How do you define "code navigation"? It might've got a bit easier with automatic highlighting of selected symbols, but in return source code viewer got way too laggy and, for a couple of years now, it has this weird bug with misplaced cursors if code is scrolled horizontally. I actually find myself using the "raw" button more and more often, or cloning repo even for some quick ad-hoc lookups.

Edit: not to mention the blame view that actively fights with browser's built in search functionality.


Hint: Type the '.' key on any code page or PR.

And now it opens... some VSCode-esque editor in the browser that asks me to sign-in? Why would I want something even more resource-hungry and convoluted just to look up a random thing once in a while?

If you're familiar with VSCode it's quite handy. If you hate VSCode for some reason then just don't use it.

> a pioneering (but no longer new) PR system

Having used Forgejo with AGit now, IMO the PR experience on GitHub is not great when trying to contribute to a new project. It's just unnecessarily convoluted.


What do you like most about agit?

It's just how straightforward it is. With GitHub's fork-then-PR approach I would have to clone, fork, add a remote to my local fork, push to said remote, and open the PR.

With agit flow I just have to clone the repository I want to contribute to, make my changes, and push (to a special ref, but still just push to the target repo).

I have been making some small contributions to Guix when they were still using email for patches, and that (i.e. send patches directly to upstream) already felt more natural than what GitHub propagates. And agit feels like the git-native interpretation of this email workflow.


I don't get what people are complaining about. I haven't run into these AI issues except for Copilot appearing AS AN OPTION in views. Otherwise it seems to be working the same has it always

Is there more?


> Having a sponsorship system is also great

They have zero fees for individuals too which is amazing. Thanks to it I gained my first sponsor when one of my projects was posted here. Made me wish sponsorships could pay the bills.

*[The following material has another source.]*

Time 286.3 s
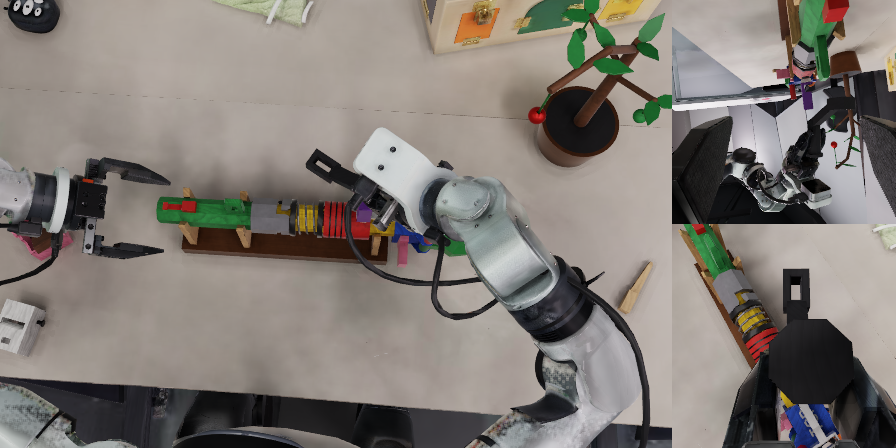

Would you say Github has any significant advantages over Gitlab in this regard? I always found them to be on par, with incremental advantages on either side.

One of my favourite GitHub features is the ability to do a code search over the whole of GitHub, not sure GitLab has the same when I use to use it?

Code search over all of Gitlab (even if available) wouldn't help much when many of the interesting repos might be on Github. To be truly useful, it would need to index repos across many different forges. But there's a tension in presenting that to users if you're afraid that they might exit your ecosystem to go to another forge.

Embrace, extend, extinguish.

That's not a Victorinox you're looking at, it's a cheap poorly made enshittified clone using a decades old playbook (e-e-e).

The focus on "Sponsorship buttons" and feature instead of fixing is just a waste of my time.